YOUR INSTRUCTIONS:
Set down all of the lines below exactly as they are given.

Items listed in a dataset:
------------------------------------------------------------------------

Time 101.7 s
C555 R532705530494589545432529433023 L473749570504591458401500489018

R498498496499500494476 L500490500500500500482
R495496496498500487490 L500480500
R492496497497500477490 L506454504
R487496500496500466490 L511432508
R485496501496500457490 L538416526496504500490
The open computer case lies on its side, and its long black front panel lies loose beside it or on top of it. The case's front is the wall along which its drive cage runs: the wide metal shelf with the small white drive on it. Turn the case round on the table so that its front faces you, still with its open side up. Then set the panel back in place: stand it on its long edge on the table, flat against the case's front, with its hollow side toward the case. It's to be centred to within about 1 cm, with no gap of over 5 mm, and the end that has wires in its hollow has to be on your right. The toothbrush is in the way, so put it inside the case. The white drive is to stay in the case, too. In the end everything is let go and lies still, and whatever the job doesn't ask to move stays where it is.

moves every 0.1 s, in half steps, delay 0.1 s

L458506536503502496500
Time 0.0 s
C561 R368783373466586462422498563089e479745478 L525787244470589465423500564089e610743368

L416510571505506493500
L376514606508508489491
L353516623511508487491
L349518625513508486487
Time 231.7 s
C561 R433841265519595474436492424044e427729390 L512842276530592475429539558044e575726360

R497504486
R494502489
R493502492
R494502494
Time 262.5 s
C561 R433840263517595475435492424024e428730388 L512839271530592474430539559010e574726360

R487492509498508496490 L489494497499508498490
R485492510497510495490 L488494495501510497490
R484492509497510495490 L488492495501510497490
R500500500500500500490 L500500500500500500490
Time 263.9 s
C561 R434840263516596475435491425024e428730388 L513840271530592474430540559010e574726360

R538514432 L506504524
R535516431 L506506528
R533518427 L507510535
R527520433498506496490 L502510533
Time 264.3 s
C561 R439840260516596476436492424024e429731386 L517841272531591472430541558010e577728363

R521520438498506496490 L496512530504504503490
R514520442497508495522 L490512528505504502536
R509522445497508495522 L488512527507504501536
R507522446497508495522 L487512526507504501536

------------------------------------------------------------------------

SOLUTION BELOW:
Time 101.7 s
C555 R532705530494589545432529433023 L473749570504591458401500489018

R498498496499500494476 L500490500500500500482
R495496496498500487490 L500480500
R492496497497500477490 L506454504
R487496500496500466490 L511432508
R485496501496500457490 L538416526496504500490
The open computer case lies on its side, and its long black front panel lies loose beside it or on top of it. The case's front is the wall along which its drive cage runs: the wide metal shelf with the small white drive on it. Turn the case round on the table so that its front faces you, still with its open side up. Then set the panel back in place: stand it on its long edge on the table, flat against the case's front, with its hollow side toward the case. It's to be centred to within about 1 cm, with no gap of over 5 mm, and the end that has wires in its hollow has to be on your right. The toothbrush is in the way, so put it inside the case. The white drive is to stay in the case, too. In the end everything is let go and lies still, and whatever the job doesn't ask to move stays where it is.

moves every 0.1 s, in half steps, delay 0.1 s

L458506536503502496500
Time 0.0 s
C561 R368783373466586462422498563089e479745478 L525787244470589465423500564089e610743368

L416510571505506493500
L376514606508508489491
L353516623511508487491
L349518625513508486487
Time 231.7 s
C561 R433841265519595474436492424044e427729390 L512842276530592475429539558044e575726360

R497504486
R494502489
R493502492
R494502494
Time 262.5 s
C561 R433840263517595475435492424024e428730388 L512839271530592474430539559010e574726360

R487492509498508496490 L489494497499508498490
R485492510497510495490 L488494495501510497490
R484492509497510495490 L488492495501510497490
R500500500500500500490 L500500500500500500490
Time 263.9 s
C561 R434840263516596475435491425024e428730388 L513840271530592474430540559010e574726360

R538514432 L506504524
R535516431 L506506528
R533518427 L507510535
R527520433498506496490 L502510533
Time 264.3 s
C561 R439840260516596476436492424024e429731386 L517841272531591472430541558010e577728363

R521520438498506496490 L496512530504504503490
R514520442497508495522 L490512528505504502536
R509522445497508495522 L488512527507504501536
R507522446497508495522 L487512526507504501536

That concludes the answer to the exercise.